His first chapter throws down the gauntlet for why maturity is so critically important to Christians. A few paragraphs in and Ferguson refuses to allow us to think that there’s some magic formula to rush the process of maturity. As he says, it takes time and patient progress. There are several hindrances, which he outlines carefully, but the Bible also presents a process that will lead to maturity – a process that we should cooperate with. Later, he’ll talk about the key of abiding in Christ and what he calls full assurance. He tackles what guidance is as well.

In the next section, just as you would expect if you’re familiar with Ferguson’s writings, he outlines the problem of sin. From there he’s going to talk about handling temptation and fighting the enemy. In one of the best sections of the book, he talks about coping with suffering. In the section called “pressing on”, he explained serving faithfully and running patiently. He concludes with one chapter on maturity itself.

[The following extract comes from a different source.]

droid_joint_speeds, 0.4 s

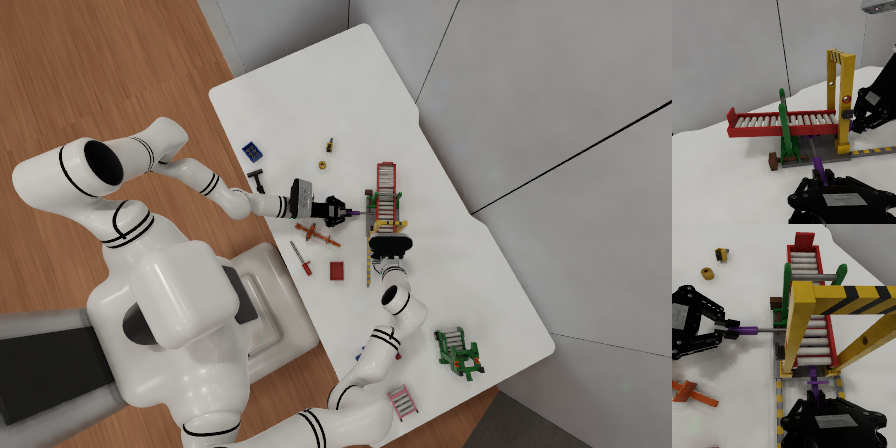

The book is well written. He marshals much Scripture, disperses much doctrine, and gives practical, balanced help. There’s none of the cheesiness of so many current titles on the market today. If you want realistic help, a help that understands that sanctification is a lifelong affair as is the maturity that springs from it, then this is the book for you.

I received this book free from the publisher. I was not required to write a positive review. The opinions I have expressed are my own. I am disclosing this in accordance with the Federal Trade Commission’s 16 CFR, Part 255.